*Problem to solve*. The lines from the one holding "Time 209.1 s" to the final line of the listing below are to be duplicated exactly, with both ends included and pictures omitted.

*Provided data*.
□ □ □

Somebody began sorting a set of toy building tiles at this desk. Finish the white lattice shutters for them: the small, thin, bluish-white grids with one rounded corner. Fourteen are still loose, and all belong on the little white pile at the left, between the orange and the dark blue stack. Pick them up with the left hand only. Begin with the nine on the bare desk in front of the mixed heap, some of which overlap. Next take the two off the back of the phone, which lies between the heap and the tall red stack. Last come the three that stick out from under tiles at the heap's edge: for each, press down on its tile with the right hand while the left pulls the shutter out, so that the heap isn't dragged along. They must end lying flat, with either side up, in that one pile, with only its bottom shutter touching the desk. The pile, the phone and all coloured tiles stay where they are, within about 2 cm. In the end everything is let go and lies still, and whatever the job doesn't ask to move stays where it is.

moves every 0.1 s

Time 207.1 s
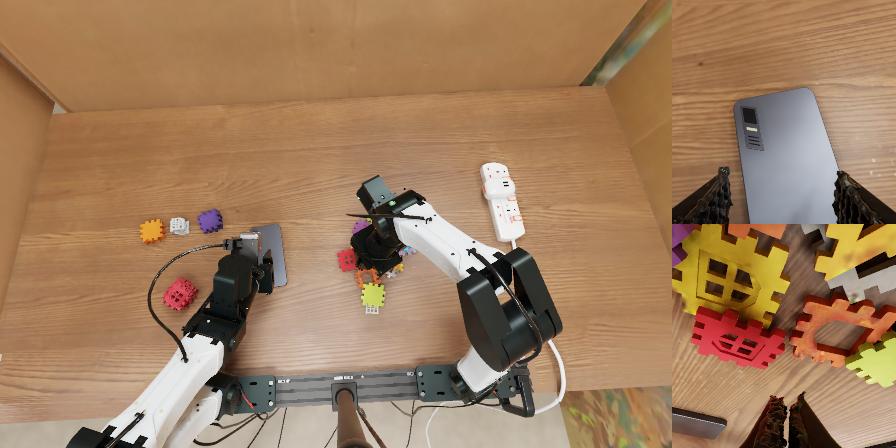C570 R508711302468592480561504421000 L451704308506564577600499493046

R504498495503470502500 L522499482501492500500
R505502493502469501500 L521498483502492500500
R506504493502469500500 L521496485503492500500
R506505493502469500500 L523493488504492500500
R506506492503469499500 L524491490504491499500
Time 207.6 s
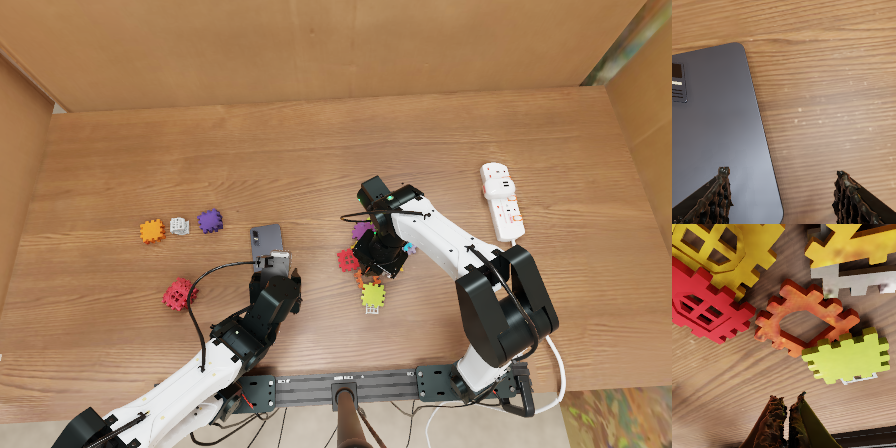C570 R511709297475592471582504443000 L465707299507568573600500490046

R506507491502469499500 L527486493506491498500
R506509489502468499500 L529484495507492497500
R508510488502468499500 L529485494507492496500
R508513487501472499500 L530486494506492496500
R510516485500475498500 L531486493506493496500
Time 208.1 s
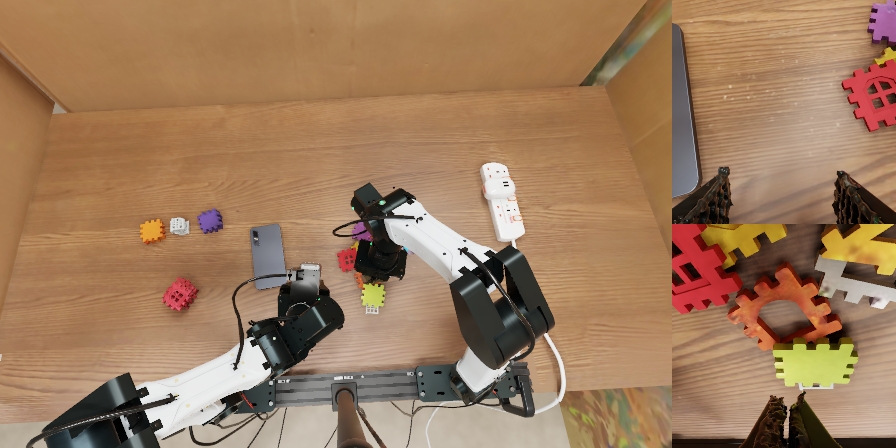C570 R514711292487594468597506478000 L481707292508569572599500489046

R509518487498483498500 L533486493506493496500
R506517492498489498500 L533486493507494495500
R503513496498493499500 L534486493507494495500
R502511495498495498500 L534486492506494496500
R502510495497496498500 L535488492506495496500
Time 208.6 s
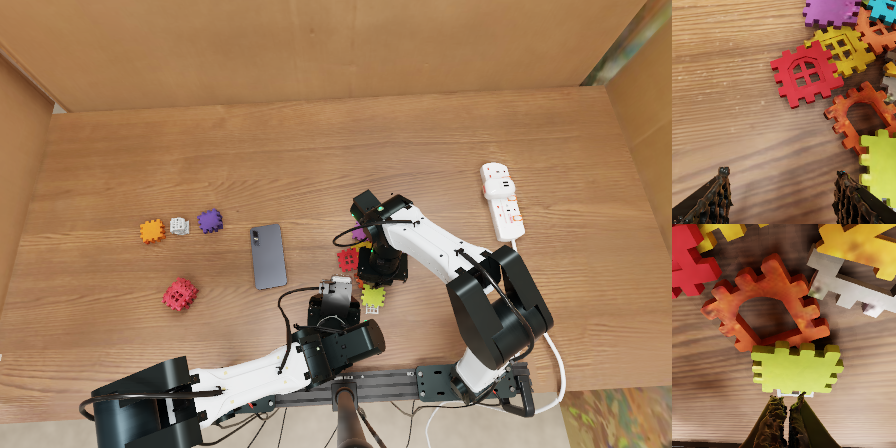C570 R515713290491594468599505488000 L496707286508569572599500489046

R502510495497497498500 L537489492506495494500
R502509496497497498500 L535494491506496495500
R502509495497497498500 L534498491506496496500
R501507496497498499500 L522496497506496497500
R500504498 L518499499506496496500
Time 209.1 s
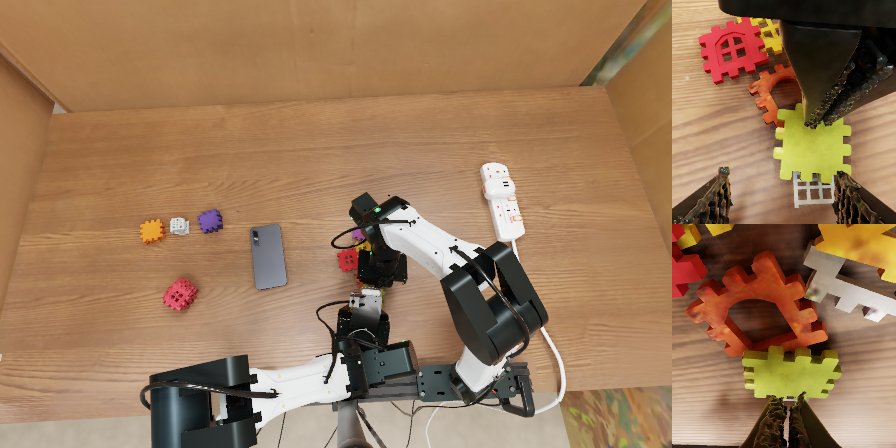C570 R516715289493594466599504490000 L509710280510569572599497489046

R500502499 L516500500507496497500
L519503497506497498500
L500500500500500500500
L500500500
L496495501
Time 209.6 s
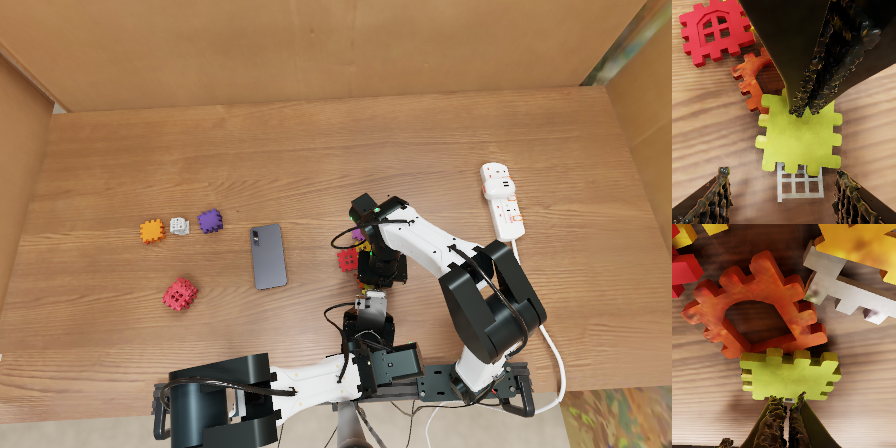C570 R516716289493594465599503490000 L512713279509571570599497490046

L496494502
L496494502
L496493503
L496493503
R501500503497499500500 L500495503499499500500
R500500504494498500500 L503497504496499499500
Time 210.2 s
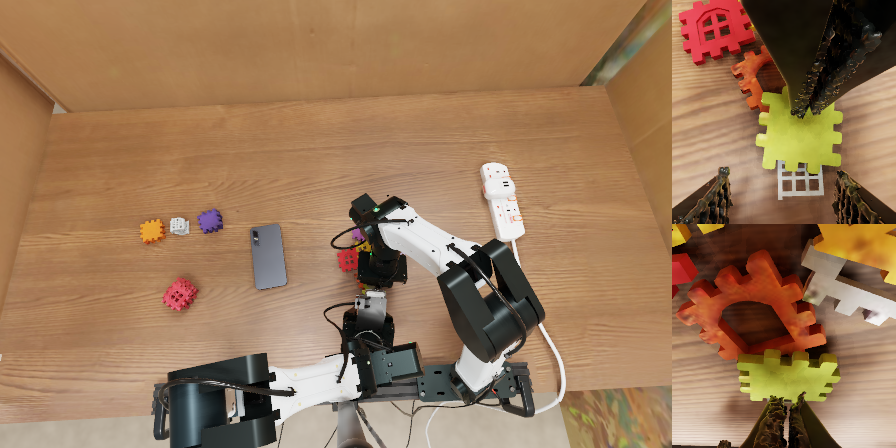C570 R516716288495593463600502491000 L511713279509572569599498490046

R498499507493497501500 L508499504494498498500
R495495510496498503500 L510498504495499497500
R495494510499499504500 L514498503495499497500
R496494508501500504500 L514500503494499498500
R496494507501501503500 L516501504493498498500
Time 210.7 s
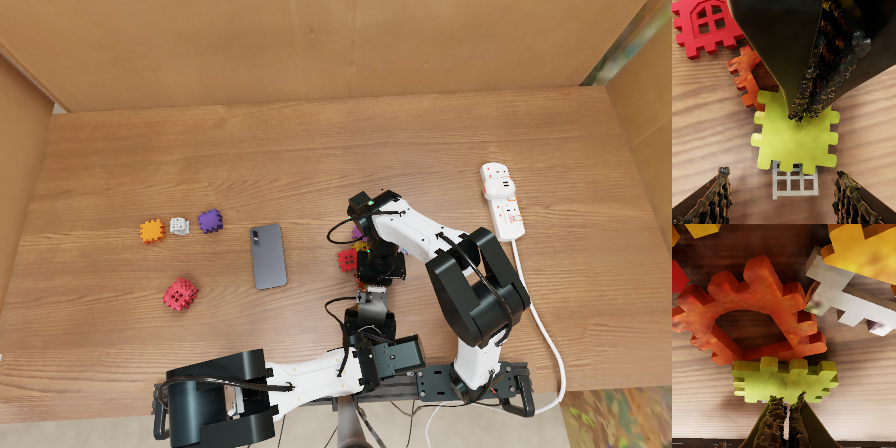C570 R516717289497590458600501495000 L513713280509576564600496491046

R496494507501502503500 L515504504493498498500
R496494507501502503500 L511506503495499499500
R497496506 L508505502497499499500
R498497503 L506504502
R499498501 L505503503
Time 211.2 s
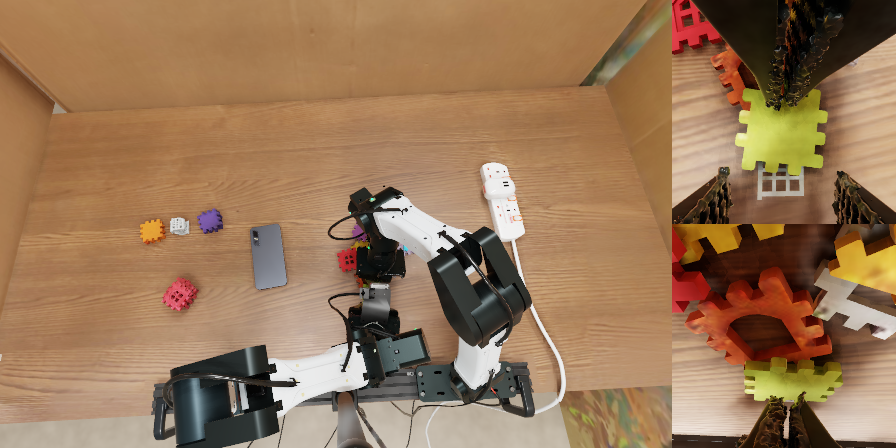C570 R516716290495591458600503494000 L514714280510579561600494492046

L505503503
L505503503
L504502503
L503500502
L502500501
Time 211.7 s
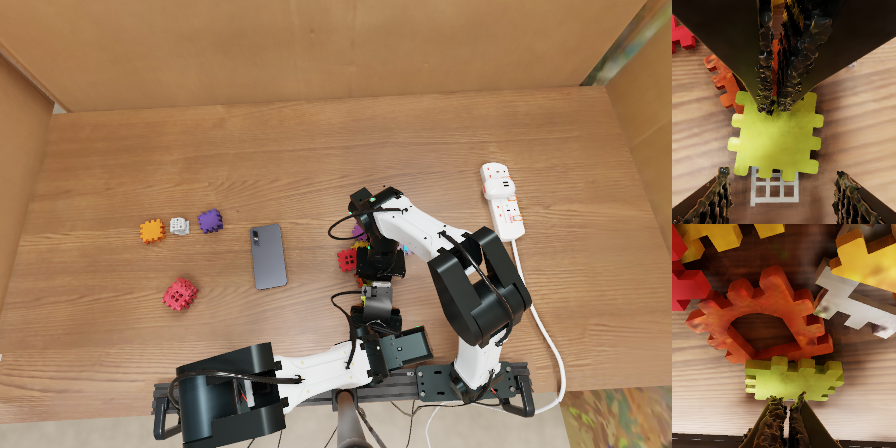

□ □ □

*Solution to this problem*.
Time 209.1 s
C570 R516715289493594466599504490000 L509710280510569572599497489046

R500502499 L516500500507496497500
L519503497506497498500
L500500500500500500500
L500500500
L496495501
Time 209.6 s
C570 R516716289493594465599503490000 L512713279509571570599497490046

L496494502
L496494502
L496493503
L496493503
R501500503497499500500 L500495503499499500500
R500500504494498500500 L503497504496499499500
Time 210.2 s
C570 R516716288495593463600502491000 L511713279509572569599498490046

R498499507493497501500 L508499504494498498500
R495495510496498503500 L510498504495499497500
R495494510499499504500 L514498503495499497500
R496494508501500504500 L514500503494499498500
R496494507501501503500 L516501504493498498500
Time 210.7 s
C570 R516717289497590458600501495000 L513713280509576564600496491046

R496494507501502503500 L515504504493498498500
R496494507501502503500 L511506503495499499500
R497496506 L508505502497499499500
R498497503 L506504502
R499498501 L505503503
Time 211.2 s
C570 R516716290495591458600503494000 L514714280510579561600494492046

L505503503
L505503503
L504502503
L503500502
L502500501
Time 211.7 s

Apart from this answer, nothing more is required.